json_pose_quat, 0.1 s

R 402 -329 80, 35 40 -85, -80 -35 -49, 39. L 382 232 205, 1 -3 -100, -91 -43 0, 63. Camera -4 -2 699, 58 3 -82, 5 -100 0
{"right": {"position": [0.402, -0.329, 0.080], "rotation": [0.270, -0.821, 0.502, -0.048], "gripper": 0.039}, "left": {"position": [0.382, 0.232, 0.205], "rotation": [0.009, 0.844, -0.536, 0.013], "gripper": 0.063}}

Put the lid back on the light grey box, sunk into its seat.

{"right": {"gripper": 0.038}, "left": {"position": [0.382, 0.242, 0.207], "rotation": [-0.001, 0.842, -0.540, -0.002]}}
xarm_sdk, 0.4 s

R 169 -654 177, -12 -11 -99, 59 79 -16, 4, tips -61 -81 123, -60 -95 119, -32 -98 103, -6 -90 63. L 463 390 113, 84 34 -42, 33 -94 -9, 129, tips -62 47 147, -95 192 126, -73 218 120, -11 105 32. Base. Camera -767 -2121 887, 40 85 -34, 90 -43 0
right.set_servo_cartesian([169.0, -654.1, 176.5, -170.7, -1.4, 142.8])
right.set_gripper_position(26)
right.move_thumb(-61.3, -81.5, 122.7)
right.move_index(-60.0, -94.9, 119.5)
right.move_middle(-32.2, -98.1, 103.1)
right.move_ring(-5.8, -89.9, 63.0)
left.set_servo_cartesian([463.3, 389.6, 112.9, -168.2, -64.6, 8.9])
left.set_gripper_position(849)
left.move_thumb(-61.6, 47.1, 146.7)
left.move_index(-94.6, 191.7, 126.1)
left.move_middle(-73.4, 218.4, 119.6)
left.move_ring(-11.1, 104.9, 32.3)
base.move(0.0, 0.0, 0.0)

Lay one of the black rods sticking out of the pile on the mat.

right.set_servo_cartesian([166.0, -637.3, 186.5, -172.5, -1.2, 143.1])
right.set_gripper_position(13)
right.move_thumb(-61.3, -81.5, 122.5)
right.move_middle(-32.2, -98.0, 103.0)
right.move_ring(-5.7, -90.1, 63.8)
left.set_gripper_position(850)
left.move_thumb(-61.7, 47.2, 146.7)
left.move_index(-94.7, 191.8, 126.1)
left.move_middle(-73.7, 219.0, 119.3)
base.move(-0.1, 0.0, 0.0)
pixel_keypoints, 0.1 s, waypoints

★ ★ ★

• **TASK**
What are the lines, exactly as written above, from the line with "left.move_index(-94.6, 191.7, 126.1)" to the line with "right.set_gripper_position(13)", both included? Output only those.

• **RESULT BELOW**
left.move_index(-94.6, 191.7, 126.1)
left.move_middle(-73.4, 218.4, 119.6)
left.move_ring(-11.1, 104.9, 32.3)
base.move(0.0, 0.0, 0.0)

Lay one of the black rods sticking out of the pile on the mat.

right.set_servo_cartesian([166.0, -637.3, 186.5, -172.5, -1.2, 143.1])
right.set_gripper_position(13)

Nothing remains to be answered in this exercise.